Con el paso de los años, Elora cosechó un sinfín de amistades nada duraderas que, a su vez, no eran nada sinceras. Llevaba diecisiete años de su vida sin vivir como realmente quería, y recibiendo comentarios que no eran más que críticas y falsas alabanzas para abrirse camino a la aprobación de su hermano. Desde su fatal encuentro con Cécil, nunca nadie, además de su familia, le había dedicado palabras tan bonitas y ahogadas en sinceridad como las que Alma le acababa de regalar de manera tan natural; por lo que, por poco, la extraña felicidad que la invadió de pronto, la hace echarse a llorar allí mismo, conmovida hasta los huesos, feliz en toda su basta existencia. No lloró, pero si se sonrojó tan brillante y notoriamente como pudo.
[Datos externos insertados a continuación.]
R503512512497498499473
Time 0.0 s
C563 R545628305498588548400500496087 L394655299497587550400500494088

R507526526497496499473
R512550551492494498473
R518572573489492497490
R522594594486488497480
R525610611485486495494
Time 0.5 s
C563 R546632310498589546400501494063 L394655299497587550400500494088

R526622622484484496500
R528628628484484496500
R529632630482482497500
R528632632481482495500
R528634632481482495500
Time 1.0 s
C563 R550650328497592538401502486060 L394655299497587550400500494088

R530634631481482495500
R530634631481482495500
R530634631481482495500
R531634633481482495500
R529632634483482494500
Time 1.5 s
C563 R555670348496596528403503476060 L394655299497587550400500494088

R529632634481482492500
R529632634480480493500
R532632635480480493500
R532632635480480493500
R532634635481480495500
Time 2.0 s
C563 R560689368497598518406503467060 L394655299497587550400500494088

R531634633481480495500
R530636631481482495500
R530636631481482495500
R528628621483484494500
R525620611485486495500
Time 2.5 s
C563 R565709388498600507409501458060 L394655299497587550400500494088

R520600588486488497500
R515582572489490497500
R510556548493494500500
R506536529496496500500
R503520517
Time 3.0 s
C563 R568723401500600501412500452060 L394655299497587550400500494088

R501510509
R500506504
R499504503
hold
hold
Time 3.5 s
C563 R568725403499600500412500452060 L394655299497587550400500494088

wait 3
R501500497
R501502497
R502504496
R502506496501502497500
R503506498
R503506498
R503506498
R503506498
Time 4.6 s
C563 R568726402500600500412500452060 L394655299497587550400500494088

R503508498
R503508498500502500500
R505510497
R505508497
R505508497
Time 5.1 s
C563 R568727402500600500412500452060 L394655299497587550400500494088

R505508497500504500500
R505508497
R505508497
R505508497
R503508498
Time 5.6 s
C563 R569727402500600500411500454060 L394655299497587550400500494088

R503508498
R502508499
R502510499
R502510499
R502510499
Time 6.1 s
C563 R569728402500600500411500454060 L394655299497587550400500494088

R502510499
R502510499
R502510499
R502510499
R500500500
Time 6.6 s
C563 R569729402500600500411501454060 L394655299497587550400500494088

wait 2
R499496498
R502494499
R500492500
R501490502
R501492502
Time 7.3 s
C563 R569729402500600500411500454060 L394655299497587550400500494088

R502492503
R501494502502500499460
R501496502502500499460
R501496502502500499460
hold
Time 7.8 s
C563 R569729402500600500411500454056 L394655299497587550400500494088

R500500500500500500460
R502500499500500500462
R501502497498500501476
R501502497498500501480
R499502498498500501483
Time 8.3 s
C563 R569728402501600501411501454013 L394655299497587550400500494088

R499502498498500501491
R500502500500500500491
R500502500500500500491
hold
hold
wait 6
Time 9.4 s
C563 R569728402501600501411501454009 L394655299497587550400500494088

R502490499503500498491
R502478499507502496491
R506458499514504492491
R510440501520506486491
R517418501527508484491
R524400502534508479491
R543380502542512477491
Por primera vez, pensó, se encontraba en el lugar correcto.

Por la puerta blanca decapada, una mujer de unos cuarenta años salió mostrando una reluciente y natural sonrisa blanca en el rostro, junto con un extraño aire de paz y tranquilidad siguiéndole los talones, empapando al lugar de él, como si fuera magia la que flotara y corriera con el aire, como aromaterapia inodora e invisible; tan brillante como la luz, tan cálido como un abrazo de mamá.

—¡Alma! Mi niña, ya vienes derretida otra vez —rio la mujer.

—¡Auxilio! —Repitió Alma— El sol de hoy me ha declarado una guerra, Elie, dame el remedio de siempre. ¡Por favor!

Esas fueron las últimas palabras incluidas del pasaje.